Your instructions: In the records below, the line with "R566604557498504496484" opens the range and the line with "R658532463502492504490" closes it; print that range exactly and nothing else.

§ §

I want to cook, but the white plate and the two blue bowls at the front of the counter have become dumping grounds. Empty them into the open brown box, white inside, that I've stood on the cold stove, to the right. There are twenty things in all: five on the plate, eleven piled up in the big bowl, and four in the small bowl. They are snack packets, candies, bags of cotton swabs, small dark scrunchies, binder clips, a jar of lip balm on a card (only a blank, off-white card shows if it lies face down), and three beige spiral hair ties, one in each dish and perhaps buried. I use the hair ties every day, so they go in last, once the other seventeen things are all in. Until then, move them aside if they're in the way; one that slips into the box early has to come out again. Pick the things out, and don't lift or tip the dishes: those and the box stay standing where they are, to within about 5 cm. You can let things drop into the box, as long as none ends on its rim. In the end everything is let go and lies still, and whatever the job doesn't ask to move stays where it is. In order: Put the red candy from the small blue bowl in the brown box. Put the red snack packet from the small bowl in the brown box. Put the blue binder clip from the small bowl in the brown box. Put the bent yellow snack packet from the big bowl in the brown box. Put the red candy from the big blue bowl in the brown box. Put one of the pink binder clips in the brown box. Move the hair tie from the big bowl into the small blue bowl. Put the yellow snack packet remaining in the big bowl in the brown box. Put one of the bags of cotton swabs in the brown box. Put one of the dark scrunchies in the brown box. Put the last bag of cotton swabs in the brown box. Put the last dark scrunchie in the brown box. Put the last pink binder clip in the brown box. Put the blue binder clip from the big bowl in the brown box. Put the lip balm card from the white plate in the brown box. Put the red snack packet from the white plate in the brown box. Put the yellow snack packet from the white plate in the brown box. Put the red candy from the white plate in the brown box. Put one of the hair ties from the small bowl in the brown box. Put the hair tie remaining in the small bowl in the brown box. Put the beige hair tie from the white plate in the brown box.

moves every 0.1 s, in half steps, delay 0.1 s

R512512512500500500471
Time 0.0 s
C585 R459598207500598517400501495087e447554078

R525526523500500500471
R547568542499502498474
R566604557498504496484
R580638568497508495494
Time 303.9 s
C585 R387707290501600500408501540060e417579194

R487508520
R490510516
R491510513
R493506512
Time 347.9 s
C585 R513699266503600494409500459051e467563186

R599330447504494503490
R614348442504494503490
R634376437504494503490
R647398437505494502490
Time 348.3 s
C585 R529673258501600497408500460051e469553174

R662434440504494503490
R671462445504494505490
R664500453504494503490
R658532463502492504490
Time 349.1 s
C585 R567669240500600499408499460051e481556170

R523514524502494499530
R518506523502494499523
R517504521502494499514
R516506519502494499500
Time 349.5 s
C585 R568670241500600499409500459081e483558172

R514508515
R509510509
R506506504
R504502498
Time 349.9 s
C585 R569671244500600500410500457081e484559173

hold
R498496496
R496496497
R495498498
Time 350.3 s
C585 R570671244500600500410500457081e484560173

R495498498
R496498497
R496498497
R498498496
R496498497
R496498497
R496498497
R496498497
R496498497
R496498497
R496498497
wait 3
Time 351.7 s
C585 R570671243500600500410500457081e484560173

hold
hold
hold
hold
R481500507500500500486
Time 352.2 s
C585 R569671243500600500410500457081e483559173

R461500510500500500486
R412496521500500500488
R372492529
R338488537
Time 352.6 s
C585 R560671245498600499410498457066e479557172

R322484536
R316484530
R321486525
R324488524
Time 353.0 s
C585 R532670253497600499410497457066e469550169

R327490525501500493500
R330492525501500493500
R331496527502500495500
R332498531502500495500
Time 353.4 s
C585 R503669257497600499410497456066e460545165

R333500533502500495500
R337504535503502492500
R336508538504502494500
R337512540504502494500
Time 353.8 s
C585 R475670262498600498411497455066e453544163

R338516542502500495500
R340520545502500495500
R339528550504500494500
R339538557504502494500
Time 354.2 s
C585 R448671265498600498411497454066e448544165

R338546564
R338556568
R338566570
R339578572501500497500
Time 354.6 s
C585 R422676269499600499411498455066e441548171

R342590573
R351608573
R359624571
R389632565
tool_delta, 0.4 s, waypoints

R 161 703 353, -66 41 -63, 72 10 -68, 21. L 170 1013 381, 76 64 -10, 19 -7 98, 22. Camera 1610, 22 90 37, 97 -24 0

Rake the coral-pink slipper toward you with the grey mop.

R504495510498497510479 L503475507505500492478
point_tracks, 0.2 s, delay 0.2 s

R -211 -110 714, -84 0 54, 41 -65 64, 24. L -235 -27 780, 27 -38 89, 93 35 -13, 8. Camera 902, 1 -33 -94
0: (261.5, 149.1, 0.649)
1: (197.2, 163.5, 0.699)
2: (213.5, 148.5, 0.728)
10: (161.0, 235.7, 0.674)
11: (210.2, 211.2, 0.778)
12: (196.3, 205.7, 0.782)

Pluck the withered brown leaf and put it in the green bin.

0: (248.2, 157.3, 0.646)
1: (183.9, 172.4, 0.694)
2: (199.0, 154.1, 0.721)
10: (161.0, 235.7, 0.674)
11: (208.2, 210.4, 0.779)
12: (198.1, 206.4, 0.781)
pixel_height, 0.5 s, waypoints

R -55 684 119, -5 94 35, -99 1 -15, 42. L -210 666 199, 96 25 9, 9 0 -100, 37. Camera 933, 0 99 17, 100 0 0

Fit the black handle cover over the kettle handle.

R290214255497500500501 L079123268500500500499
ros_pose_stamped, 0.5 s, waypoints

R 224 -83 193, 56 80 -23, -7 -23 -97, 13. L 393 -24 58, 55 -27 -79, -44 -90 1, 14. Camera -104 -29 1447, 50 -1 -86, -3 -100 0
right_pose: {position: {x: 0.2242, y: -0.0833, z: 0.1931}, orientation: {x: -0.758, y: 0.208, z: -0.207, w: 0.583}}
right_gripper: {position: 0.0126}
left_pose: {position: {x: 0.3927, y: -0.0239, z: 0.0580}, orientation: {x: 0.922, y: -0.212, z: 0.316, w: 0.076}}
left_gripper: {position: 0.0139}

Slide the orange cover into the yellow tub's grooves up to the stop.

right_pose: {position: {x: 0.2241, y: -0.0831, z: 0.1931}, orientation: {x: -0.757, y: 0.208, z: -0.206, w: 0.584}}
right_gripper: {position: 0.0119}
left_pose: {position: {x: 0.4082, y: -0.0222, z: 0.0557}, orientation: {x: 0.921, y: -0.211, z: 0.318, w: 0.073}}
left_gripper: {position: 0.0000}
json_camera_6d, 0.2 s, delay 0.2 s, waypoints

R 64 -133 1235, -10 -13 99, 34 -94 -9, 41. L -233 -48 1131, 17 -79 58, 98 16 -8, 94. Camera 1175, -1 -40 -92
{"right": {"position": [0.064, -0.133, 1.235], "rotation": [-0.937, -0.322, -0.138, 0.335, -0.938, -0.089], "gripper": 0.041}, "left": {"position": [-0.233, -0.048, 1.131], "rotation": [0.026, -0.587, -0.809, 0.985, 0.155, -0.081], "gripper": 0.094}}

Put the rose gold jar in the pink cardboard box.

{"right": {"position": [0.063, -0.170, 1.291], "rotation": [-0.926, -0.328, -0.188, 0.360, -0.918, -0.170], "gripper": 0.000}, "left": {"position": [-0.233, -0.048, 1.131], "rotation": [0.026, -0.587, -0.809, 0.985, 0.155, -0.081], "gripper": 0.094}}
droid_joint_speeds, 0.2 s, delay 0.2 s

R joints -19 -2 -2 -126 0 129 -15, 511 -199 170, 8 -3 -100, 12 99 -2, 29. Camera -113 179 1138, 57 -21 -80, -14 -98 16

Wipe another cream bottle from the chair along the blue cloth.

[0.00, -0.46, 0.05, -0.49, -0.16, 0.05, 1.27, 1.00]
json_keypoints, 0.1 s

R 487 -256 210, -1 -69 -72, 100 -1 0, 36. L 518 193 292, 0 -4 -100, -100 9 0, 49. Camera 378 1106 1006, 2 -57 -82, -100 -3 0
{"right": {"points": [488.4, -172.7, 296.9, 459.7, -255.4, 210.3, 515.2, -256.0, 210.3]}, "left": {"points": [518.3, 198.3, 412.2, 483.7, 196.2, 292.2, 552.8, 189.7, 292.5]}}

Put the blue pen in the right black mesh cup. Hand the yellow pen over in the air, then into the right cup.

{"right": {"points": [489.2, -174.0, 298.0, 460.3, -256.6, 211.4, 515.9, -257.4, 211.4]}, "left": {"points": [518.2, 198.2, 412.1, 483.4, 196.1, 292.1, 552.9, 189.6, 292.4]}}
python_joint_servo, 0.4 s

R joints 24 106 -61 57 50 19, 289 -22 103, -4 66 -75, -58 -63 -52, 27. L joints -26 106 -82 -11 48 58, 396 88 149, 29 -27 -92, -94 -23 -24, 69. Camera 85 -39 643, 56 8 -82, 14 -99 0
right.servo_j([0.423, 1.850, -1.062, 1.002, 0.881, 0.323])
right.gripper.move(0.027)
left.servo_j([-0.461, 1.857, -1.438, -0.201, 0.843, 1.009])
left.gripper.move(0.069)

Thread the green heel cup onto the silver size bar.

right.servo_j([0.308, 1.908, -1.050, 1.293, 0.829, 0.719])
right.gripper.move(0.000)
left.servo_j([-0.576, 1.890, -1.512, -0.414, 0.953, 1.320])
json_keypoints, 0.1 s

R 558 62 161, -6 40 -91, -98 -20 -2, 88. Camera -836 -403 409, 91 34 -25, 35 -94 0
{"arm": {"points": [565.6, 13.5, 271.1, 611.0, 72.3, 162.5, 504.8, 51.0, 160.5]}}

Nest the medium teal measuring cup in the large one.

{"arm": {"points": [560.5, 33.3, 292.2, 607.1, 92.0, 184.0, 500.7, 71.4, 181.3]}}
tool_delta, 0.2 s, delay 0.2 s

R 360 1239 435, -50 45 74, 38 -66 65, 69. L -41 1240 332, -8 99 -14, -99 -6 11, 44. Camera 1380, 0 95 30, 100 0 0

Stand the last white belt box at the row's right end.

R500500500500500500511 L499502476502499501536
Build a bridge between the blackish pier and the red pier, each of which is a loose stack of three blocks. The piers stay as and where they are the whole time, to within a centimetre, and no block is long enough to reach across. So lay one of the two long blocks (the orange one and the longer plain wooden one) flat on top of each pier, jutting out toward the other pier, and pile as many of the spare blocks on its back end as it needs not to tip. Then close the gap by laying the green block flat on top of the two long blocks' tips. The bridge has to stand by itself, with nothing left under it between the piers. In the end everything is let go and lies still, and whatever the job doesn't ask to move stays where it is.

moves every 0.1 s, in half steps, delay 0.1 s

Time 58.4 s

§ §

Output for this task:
R566604557498504496484
R580638568497508495494
Time 303.9 s
C585 R387707290501600500408501540060e417579194

R487508520
R490510516
R491510513
R493506512
Time 347.9 s
C585 R513699266503600494409500459051e467563186

R599330447504494503490
R614348442504494503490
R634376437504494503490
R647398437505494502490
Time 348.3 s
C585 R529673258501600497408500460051e469553174

R662434440504494503490
R671462445504494505490
R664500453504494503490
R658532463502492504490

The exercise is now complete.